HDU6434 Count【欧拉函数 线性筛】
T次询问,每次询问\(\sum_{i=1}^{n}\sum_{j=1}^{n-1}[gcd(i-j,i+j)=1]\)
\(T\le 1e5, n \le 2e7\)
对原式进行转换,枚举\(i-j\) ,\(i-j\)为\(j\) ,那么可以变换为\(\sum_{i=1}^{n}\sum_{j=1}^{i-1}[gcd(j,2i-j)=1]\)
\(\Rightarrow \sum_{i=1}^{n}\sum_{j=1}^{i-1}[gcd(j,2i)=1]\)
也就是计算\([1,i-1]\)中与\(2i\)互质的数的个数,也即和\(i\)互质的奇数的个数 = $\frac{\phi(2i)}{2} $
所以答案就是: \(\sum_{i=1}^{n}\frac{\phi(2i)}{2} 线性筛预处理之后可以O(1)得到答案\)

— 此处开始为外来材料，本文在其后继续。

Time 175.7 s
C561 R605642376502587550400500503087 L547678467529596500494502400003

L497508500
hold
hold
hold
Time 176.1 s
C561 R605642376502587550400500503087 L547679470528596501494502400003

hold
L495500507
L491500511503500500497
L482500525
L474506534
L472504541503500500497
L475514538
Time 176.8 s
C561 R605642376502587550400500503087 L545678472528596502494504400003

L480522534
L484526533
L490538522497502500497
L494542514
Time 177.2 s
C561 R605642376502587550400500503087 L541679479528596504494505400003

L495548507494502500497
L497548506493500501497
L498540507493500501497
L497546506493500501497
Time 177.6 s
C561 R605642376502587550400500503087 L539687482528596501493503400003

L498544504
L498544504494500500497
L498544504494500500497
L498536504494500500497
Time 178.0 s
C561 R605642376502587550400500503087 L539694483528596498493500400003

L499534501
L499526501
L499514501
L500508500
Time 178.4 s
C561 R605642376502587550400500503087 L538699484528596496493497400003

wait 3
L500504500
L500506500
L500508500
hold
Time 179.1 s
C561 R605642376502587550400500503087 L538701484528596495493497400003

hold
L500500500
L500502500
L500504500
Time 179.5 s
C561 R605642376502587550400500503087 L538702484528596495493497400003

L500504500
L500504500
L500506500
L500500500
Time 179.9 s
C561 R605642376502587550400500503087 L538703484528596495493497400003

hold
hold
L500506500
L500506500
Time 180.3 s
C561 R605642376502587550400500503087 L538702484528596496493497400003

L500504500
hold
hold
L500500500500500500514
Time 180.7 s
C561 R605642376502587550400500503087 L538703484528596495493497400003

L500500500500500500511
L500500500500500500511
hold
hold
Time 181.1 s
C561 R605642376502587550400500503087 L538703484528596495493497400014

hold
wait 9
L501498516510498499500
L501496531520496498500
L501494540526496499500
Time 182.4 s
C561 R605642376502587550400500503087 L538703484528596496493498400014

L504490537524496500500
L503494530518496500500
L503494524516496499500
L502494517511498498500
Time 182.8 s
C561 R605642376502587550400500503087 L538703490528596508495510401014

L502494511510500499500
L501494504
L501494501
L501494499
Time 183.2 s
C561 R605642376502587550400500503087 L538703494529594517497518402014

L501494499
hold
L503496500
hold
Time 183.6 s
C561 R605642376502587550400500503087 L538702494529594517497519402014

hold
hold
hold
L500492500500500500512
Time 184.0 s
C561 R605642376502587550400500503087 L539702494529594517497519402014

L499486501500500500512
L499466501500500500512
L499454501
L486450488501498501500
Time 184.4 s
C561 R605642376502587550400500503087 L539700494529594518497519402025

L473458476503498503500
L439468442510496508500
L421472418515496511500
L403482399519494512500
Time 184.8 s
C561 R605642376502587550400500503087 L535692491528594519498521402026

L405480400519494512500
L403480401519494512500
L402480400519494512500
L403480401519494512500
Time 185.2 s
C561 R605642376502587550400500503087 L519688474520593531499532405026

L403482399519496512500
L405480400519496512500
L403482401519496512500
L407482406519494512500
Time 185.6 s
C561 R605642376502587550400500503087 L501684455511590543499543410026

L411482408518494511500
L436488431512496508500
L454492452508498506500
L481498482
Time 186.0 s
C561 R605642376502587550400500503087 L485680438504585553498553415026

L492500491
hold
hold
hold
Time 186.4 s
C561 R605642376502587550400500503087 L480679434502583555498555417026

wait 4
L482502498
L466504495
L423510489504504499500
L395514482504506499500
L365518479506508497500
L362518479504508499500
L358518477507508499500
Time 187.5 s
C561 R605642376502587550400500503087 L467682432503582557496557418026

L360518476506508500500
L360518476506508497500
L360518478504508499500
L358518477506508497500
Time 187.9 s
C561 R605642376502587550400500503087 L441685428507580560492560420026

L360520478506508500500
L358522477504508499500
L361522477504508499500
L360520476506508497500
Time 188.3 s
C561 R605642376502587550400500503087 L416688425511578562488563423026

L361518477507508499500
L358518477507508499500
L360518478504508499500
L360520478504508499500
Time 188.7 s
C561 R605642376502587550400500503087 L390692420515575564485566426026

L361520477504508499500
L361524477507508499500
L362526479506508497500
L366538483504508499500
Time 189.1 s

//#pragma GCC optimize("O3")
//#pragma comment(linker, "/STACK:1024000000,1024000000")
#include<bits/stdc++.h>
using namespace std;
function<void(void)> ____ = [](){ios_base::sync_with_stdio(false); cin.tie(0); cout.tie(0);};
const int MAXN = 2e7+7;
using LL = int_fast64_t;
int phi[MAXN];
LL sum[MAXN];
void calphi(){
for(int i = 1; i < MAXN; i++) phi[i] = i;
vector<int> prime;
for(int i = 2; i < MAXN; i++){
if(phi[i]==i){
prime.emplace_back(i);
phi[i] = i - 1;
}
for(int j = 0; j < (int)prime.size(); j++){
if(i*prime[j]>=MAXN) break;
phi[prime[j]*i] = phi[prime[j]] * phi[i];
if(i%prime[j]==0){
phi[i*prime[j]] = phi[i] * prime[j];
break;
}
}
}
for(int i = 1; i < MAXN; i++){
if(i&1) sum[i] = sum[i-1] + phi[i] / 2;
else sum[i] = sum[i-1] + phi[i];
}
}
int main(){
calphi();
____();
int T;
for(cin >> T; T; T--){
int n; cin >> n;
cout << sum[n] << endl;
}
return 0;
}